“你不知道?”宇文澈也有些奇怪,“那令牌不是你命人仿作的嗎?”
孟漓禾終於明白是怎麽回事了。
原來她在催眠那偷糧食的賊時,不慎掉落的令牌,竟然被宇文澈以為是她命人仿作的。
難怪,那日他撿起令牌後隻是看了看,什麽都沒說,便還給了她。
自己當時本想就此趁機詢問,但是因為糧食的事情緊急,也就先把此事拋到了腦後。
沒想到,宇文澈竟然記得。
而且還以為,是她想證明自己是覃王妃的身份,所以做了個假令牌護身。
所以,這令牌竟然是假的嗎?
那她之前還糾結了許久,當初宇文澈是不是想殺了她,豈不是個笑話?
果然,很多事情還是說開比較好。
不過相對於是不是個笑話,此時的結果卻令她無比開心。
不管怎樣,宇文澈從來沒有想過要殺她,可以說是解開了她那一直不想提起的心結。
孟漓禾終於釋懷了,不過也苦笑道:“這並非是我仿製的,而是當初我從風邑國來此時,路上所遇黑衣人也就是那幫刺客中的人身上掉下來的。”

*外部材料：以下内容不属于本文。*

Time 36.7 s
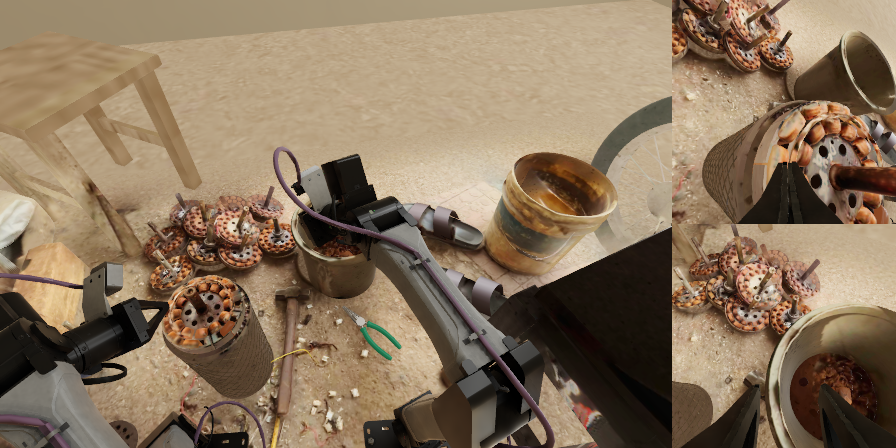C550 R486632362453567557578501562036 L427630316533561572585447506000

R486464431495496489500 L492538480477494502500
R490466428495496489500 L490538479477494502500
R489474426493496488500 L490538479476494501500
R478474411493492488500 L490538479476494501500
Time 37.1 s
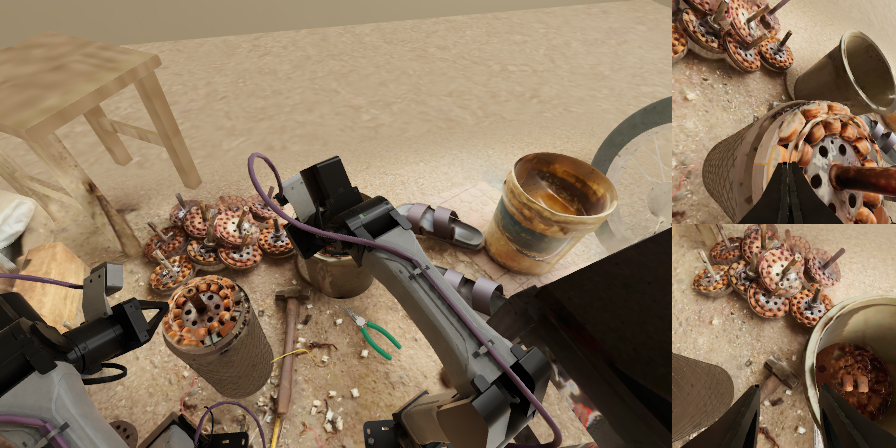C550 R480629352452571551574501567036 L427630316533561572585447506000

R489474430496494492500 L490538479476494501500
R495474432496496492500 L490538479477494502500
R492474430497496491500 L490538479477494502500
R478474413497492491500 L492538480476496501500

“你說什麽?黑衣人?”宇文澈眉頭一皺,當日那些黑衣人圍攻孟漓禾時,他也在場,卻沒想到那黑衣人竟然敢駕禍於他。
早知如此,當日就不該靜觀,應該直接殺過去!
然而,他現在關心的,並不是這個問題。
而是……
他抬頭看向孟漓禾:“所以,你一直以來都覺得,當初那批黑衣人是我派過去的嗎?”
孟漓禾心裏一虛,有些慌亂的別開眼:“最開始懷疑過,後來,便沒有想了。”
“沒有想,還是沒有懷疑?”宇文澈忽然咬文嚼字起來,他似乎很在意這個結果,接著又問道,“為什麽不來直接問我?”
“我……”孟漓禾不知道該怎麽說。